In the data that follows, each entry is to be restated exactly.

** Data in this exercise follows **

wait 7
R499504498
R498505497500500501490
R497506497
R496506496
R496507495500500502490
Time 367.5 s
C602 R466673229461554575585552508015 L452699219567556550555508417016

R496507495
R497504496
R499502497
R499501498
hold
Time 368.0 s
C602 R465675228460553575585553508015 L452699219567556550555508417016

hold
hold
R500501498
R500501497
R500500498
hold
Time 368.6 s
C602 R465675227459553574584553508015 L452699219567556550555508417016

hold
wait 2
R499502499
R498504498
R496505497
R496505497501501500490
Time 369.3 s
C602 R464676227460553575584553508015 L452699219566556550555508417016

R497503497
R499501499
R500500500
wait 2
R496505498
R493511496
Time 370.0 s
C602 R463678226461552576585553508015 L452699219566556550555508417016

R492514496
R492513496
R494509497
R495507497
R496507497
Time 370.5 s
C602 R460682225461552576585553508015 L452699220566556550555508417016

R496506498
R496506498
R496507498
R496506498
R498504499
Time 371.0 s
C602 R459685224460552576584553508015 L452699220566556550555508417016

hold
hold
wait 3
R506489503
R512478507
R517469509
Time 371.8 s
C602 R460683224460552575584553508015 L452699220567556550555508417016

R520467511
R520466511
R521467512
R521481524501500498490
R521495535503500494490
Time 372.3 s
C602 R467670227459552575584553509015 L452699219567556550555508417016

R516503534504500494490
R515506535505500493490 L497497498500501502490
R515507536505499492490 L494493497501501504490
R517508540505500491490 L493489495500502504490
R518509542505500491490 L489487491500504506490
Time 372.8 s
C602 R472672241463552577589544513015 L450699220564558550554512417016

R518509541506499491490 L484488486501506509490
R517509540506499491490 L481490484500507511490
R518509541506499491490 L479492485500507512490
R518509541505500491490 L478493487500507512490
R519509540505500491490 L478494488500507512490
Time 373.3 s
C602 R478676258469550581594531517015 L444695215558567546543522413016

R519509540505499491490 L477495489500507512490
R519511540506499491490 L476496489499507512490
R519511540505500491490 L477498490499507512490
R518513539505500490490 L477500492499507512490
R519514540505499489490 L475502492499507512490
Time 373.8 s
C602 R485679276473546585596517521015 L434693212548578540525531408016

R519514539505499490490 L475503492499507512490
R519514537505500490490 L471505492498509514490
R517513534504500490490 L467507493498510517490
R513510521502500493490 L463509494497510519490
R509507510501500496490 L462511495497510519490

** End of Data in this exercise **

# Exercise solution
wait 7
R499504498
R498505497500500501490
R497506497
R496506496
R496507495500500502490
Time 367.5 s
C602 R466673229461554575585552508015 L452699219567556550555508417016

R496507495
R497504496
R499502497
R499501498
hold
Time 368.0 s
C602 R465675228460553575585553508015 L452699219567556550555508417016

hold
hold
R500501498
R500501497
R500500498
hold
Time 368.6 s
C602 R465675227459553574584553508015 L452699219567556550555508417016

hold
wait 2
R499502499
R498504498
R496505497
R496505497501501500490
Time 369.3 s
C602 R464676227460553575584553508015 L452699219566556550555508417016

R497503497
R499501499
R500500500
wait 2
R496505498
R493511496
Time 370.0 s
C602 R463678226461552576585553508015 L452699219566556550555508417016

R492514496
R492513496
R494509497
R495507497
R496507497
Time 370.5 s
C602 R460682225461552576585553508015 L452699220566556550555508417016

R496506498
R496506498
R496507498
R496506498
R498504499
Time 371.0 s
C602 R459685224460552576584553508015 L452699220566556550555508417016

hold
hold
wait 3
R506489503
R512478507
R517469509
Time 371.8 s
C602 R460683224460552575584553508015 L452699220567556550555508417016

R520467511
R520466511
R521467512
R521481524501500498490
R521495535503500494490
Time 372.3 s
C602 R467670227459552575584553509015 L452699219567556550555508417016

R516503534504500494490
R515506535505500493490 L497497498500501502490
R515507536505499492490 L494493497501501504490
R517508540505500491490 L493489495500502504490
R518509542505500491490 L489487491500504506490
Time 372.8 s
C602 R472672241463552577589544513015 L450699220564558550554512417016

R518509541506499491490 L484488486501506509490
R517509540506499491490 L481490484500507511490
R518509541506499491490 L479492485500507512490
R518509541505500491490 L478493487500507512490
R519509540505500491490 L478494488500507512490
Time 373.3 s
C602 R478676258469550581594531517015 L444695215558567546543522413016

R519509540505499491490 L477495489500507512490
R519511540506499491490 L476496489499507512490
R519511540505500491490 L477498490499507512490
R518513539505500490490 L477500492499507512490
R519514540505499489490 L475502492499507512490
Time 373.8 s
C602 R485679276473546585596517521015 L434693212548578540525531408016

R519514539505499490490 L475503492499507512490
R519514537505500490490 L471505492498509514490
R517513534504500490490 L467507493498510517490
R513510521502500493490 L463509494497510519490
R509507510501500496490 L462511495497510519490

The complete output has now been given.